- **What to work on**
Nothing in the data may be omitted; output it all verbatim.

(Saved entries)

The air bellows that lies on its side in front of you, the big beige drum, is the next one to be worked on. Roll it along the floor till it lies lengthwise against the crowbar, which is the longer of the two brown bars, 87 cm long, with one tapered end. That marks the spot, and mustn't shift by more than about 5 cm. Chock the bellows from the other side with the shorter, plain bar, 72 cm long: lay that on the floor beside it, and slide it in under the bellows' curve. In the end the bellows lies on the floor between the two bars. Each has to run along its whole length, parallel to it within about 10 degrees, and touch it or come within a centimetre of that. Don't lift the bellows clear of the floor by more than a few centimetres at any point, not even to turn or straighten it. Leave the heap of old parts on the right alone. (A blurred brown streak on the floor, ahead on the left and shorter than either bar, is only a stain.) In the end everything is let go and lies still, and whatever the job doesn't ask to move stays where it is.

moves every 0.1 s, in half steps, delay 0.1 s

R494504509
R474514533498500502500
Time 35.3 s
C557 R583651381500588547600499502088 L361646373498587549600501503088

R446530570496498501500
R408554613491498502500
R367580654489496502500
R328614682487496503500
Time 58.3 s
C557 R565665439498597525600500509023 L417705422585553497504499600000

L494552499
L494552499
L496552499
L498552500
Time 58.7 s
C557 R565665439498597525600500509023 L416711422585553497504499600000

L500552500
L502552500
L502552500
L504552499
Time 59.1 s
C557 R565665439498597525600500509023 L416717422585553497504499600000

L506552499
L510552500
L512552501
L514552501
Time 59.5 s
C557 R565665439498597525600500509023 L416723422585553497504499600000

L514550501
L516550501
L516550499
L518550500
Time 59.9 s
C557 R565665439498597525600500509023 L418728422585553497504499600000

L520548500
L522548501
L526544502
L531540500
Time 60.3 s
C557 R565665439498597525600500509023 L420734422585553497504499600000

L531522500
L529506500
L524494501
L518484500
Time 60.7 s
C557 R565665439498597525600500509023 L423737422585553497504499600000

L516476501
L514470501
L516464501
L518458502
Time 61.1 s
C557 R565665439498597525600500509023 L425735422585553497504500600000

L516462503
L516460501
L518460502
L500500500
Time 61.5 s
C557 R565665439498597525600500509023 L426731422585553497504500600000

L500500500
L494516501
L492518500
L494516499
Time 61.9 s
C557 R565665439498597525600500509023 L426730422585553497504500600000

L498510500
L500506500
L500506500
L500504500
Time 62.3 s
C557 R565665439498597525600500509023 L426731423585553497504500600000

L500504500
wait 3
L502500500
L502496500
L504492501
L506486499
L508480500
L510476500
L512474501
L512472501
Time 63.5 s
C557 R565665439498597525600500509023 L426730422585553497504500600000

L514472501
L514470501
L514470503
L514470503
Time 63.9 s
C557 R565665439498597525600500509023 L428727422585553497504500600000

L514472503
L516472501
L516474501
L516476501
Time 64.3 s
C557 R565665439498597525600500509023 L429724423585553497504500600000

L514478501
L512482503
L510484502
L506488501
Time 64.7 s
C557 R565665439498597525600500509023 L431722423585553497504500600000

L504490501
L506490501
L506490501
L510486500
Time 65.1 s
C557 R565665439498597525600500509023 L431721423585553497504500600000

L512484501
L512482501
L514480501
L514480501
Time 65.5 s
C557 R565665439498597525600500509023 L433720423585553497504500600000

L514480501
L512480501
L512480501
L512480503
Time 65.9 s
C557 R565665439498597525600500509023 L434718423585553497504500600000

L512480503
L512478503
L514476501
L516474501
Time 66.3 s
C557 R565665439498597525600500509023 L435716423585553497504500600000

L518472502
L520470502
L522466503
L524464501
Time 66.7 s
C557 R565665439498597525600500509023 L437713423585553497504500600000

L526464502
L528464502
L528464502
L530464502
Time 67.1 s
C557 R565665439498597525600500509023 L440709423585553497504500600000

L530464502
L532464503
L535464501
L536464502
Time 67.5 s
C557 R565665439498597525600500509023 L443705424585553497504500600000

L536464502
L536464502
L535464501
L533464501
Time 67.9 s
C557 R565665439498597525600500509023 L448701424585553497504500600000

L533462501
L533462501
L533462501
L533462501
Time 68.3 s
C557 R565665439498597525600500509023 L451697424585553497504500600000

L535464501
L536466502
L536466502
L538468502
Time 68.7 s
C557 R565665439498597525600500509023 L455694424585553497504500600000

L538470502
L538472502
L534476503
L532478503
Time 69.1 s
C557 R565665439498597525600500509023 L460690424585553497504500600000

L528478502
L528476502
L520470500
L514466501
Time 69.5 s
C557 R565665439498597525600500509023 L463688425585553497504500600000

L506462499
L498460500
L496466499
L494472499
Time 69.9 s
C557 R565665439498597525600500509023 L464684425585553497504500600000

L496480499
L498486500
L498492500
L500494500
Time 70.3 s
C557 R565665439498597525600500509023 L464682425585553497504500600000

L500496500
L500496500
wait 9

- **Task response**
The air bellows that lies on its side in front of you, the big beige drum, is the next one to be worked on. Roll it along the floor till it lies lengthwise against the crowbar, which is the longer of the two brown bars, 87 cm long, with one tapered end. That marks the spot, and mustn't shift by more than about 5 cm. Chock the bellows from the other side with the shorter, plain bar, 72 cm long: lay that on the floor beside it, and slide it in under the bellows' curve. In the end the bellows lies on the floor between the two bars. Each has to run along its whole length, parallel to it within about 10 degrees, and touch it or come within a centimetre of that. Don't lift the bellows clear of the floor by more than a few centimetres at any point, not even to turn or straighten it. Leave the heap of old parts on the right alone. (A blurred brown streak on the floor, ahead on the left and shorter than either bar, is only a stain.) In the end everything is let go and lies still, and whatever the job doesn't ask to move stays where it is.

moves every 0.1 s, in half steps, delay 0.1 s

R494504509
R474514533498500502500
Time 35.3 s
C557 R583651381500588547600499502088 L361646373498587549600501503088

R446530570496498501500
R408554613491498502500
R367580654489496502500
R328614682487496503500
Time 58.3 s
C557 R565665439498597525600500509023 L417705422585553497504499600000

L494552499
L494552499
L496552499
L498552500
Time 58.7 s
C557 R565665439498597525600500509023 L416711422585553497504499600000

L500552500
L502552500
L502552500
L504552499
Time 59.1 s
C557 R565665439498597525600500509023 L416717422585553497504499600000

L506552499
L510552500
L512552501
L514552501
Time 59.5 s
C557 R565665439498597525600500509023 L416723422585553497504499600000

L514550501
L516550501
L516550499
L518550500
Time 59.9 s
C557 R565665439498597525600500509023 L418728422585553497504499600000

L520548500
L522548501
L526544502
L531540500
Time 60.3 s
C557 R565665439498597525600500509023 L420734422585553497504499600000

L531522500
L529506500
L524494501
L518484500
Time 60.7 s
C557 R565665439498597525600500509023 L423737422585553497504499600000

L516476501
L514470501
L516464501
L518458502
Time 61.1 s
C557 R565665439498597525600500509023 L425735422585553497504500600000

L516462503
L516460501
L518460502
L500500500
Time 61.5 s
C557 R565665439498597525600500509023 L426731422585553497504500600000

L500500500
L494516501
L492518500
L494516499
Time 61.9 s
C557 R565665439498597525600500509023 L426730422585553497504500600000

L498510500
L500506500
L500506500
L500504500
Time 62.3 s
C557 R565665439498597525600500509023 L426731423585553497504500600000

L500504500
wait 3
L502500500
L502496500
L504492501
L506486499
L508480500
L510476500
L512474501
L512472501
Time 63.5 s
C557 R565665439498597525600500509023 L426730422585553497504500600000

L514472501
L514470501
L514470503
L514470503
Time 63.9 s
C557 R565665439498597525600500509023 L428727422585553497504500600000

L514472503
L516472501
L516474501
L516476501
Time 64.3 s
C557 R565665439498597525600500509023 L429724423585553497504500600000

L514478501
L512482503
L510484502
L506488501
Time 64.7 s
C557 R565665439498597525600500509023 L431722423585553497504500600000

L504490501
L506490501
L506490501
L510486500
Time 65.1 s
C557 R565665439498597525600500509023 L431721423585553497504500600000

L512484501
L512482501
L514480501
L514480501
Time 65.5 s
C557 R565665439498597525600500509023 L433720423585553497504500600000

L514480501
L512480501
L512480501
L512480503
Time 65.9 s
C557 R565665439498597525600500509023 L434718423585553497504500600000

L512480503
L512478503
L514476501
L516474501
Time 66.3 s
C557 R565665439498597525600500509023 L435716423585553497504500600000

L518472502
L520470502
L522466503
L524464501
Time 66.7 s
C557 R565665439498597525600500509023 L437713423585553497504500600000

L526464502
L528464502
L528464502
L530464502
Time 67.1 s
C557 R565665439498597525600500509023 L440709423585553497504500600000

L530464502
L532464503
L535464501
L536464502
Time 67.5 s
C557 R565665439498597525600500509023 L443705424585553497504500600000

L536464502
L536464502
L535464501
L533464501
Time 67.9 s
C557 R565665439498597525600500509023 L448701424585553497504500600000

L533462501
L533462501
L533462501
L533462501
Time 68.3 s
C557 R565665439498597525600500509023 L451697424585553497504500600000

L535464501
L536466502
L536466502
L538468502
Time 68.7 s
C557 R565665439498597525600500509023 L455694424585553497504500600000

L538470502
L538472502
L534476503
L532478503
Time 69.1 s
C557 R565665439498597525600500509023 L460690424585553497504500600000

L528478502
L528476502
L520470500
L514466501
Time 69.5 s
C557 R565665439498597525600500509023 L463688425585553497504500600000

L506462499
L498460500
L496466499
L494472499
Time 69.9 s
C557 R565665439498597525600500509023 L464684425585553497504500600000

L496480499
L498486500
L498492500
L500494500
Time 70.3 s
C557 R565665439498597525600500509023 L464682425585553497504500600000

L500496500
L500496500
wait 9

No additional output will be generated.